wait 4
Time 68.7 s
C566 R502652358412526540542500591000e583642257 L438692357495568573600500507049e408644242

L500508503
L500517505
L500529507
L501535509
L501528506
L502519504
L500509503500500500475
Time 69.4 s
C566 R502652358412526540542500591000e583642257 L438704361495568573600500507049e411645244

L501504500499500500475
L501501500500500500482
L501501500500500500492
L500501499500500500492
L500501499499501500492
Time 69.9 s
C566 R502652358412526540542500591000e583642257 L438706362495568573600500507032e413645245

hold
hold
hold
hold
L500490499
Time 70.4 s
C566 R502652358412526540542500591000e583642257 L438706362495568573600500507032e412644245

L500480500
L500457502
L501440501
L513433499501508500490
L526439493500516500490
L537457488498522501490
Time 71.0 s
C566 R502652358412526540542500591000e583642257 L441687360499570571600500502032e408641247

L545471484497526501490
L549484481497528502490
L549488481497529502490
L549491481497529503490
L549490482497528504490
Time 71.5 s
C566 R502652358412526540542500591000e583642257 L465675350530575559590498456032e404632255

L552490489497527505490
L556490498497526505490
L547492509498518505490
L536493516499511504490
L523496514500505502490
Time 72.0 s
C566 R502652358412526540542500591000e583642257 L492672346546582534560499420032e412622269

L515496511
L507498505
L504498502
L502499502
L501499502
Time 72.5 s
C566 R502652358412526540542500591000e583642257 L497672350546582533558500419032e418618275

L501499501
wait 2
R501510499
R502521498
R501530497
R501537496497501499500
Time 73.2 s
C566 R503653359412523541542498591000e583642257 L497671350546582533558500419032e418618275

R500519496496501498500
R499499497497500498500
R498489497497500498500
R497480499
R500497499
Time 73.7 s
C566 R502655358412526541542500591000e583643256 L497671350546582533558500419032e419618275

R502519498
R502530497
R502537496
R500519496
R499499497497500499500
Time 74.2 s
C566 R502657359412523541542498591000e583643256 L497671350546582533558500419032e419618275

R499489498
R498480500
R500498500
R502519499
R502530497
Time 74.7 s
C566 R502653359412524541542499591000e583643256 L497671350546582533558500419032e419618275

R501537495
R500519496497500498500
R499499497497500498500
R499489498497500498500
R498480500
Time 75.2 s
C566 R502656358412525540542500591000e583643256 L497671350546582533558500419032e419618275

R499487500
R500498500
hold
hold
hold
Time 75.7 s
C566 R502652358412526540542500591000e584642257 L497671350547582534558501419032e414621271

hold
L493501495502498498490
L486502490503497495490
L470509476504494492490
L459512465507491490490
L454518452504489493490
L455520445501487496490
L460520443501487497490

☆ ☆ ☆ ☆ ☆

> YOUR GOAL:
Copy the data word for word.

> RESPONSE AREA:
wait 4
Time 68.7 s
C566 R502652358412526540542500591000e583642257 L438692357495568573600500507049e408644242

L500508503
L500517505
L500529507
L501535509
L501528506
L502519504
L500509503500500500475
Time 69.4 s
C566 R502652358412526540542500591000e583642257 L438704361495568573600500507049e411645244

L501504500499500500475
L501501500500500500482
L501501500500500500492
L500501499500500500492
L500501499499501500492
Time 69.9 s
C566 R502652358412526540542500591000e583642257 L438706362495568573600500507032e413645245

hold
hold
hold
hold
L500490499
Time 70.4 s
C566 R502652358412526540542500591000e583642257 L438706362495568573600500507032e412644245

L500480500
L500457502
L501440501
L513433499501508500490
L526439493500516500490
L537457488498522501490
Time 71.0 s
C566 R502652358412526540542500591000e583642257 L441687360499570571600500502032e408641247

L545471484497526501490
L549484481497528502490
L549488481497529502490
L549491481497529503490
L549490482497528504490
Time 71.5 s
C566 R502652358412526540542500591000e583642257 L465675350530575559590498456032e404632255

L552490489497527505490
L556490498497526505490
L547492509498518505490
L536493516499511504490
L523496514500505502490
Time 72.0 s
C566 R502652358412526540542500591000e583642257 L492672346546582534560499420032e412622269

L515496511
L507498505
L504498502
L502499502
L501499502
Time 72.5 s
C566 R502652358412526540542500591000e583642257 L497672350546582533558500419032e418618275

L501499501
wait 2
R501510499
R502521498
R501530497
R501537496497501499500
Time 73.2 s
C566 R503653359412523541542498591000e583642257 L497671350546582533558500419032e418618275

R500519496496501498500
R499499497497500498500
R498489497497500498500
R497480499
R500497499
Time 73.7 s
C566 R502655358412526541542500591000e583643256 L497671350546582533558500419032e419618275

R502519498
R502530497
R502537496
R500519496
R499499497497500499500
Time 74.2 s
C566 R502657359412523541542498591000e583643256 L497671350546582533558500419032e419618275

R499489498
R498480500
R500498500
R502519499
R502530497
Time 74.7 s
C566 R502653359412524541542499591000e583643256 L497671350546582533558500419032e419618275

R501537495
R500519496497500498500
R499499497497500498500
R499489498497500498500
R498480500
Time 75.2 s
C566 R502656358412525540542500591000e583643256 L497671350546582533558500419032e419618275

R499487500
R500498500
hold
hold
hold
Time 75.7 s
C566 R502652358412526540542500591000e584642257 L497671350547582534558501419032e414621271

hold
L493501495502498498490
L486502490503497495490
L470509476504494492490
L459512465507491490490
L454518452504489493490
L455520445501487496490
L460520443501487497490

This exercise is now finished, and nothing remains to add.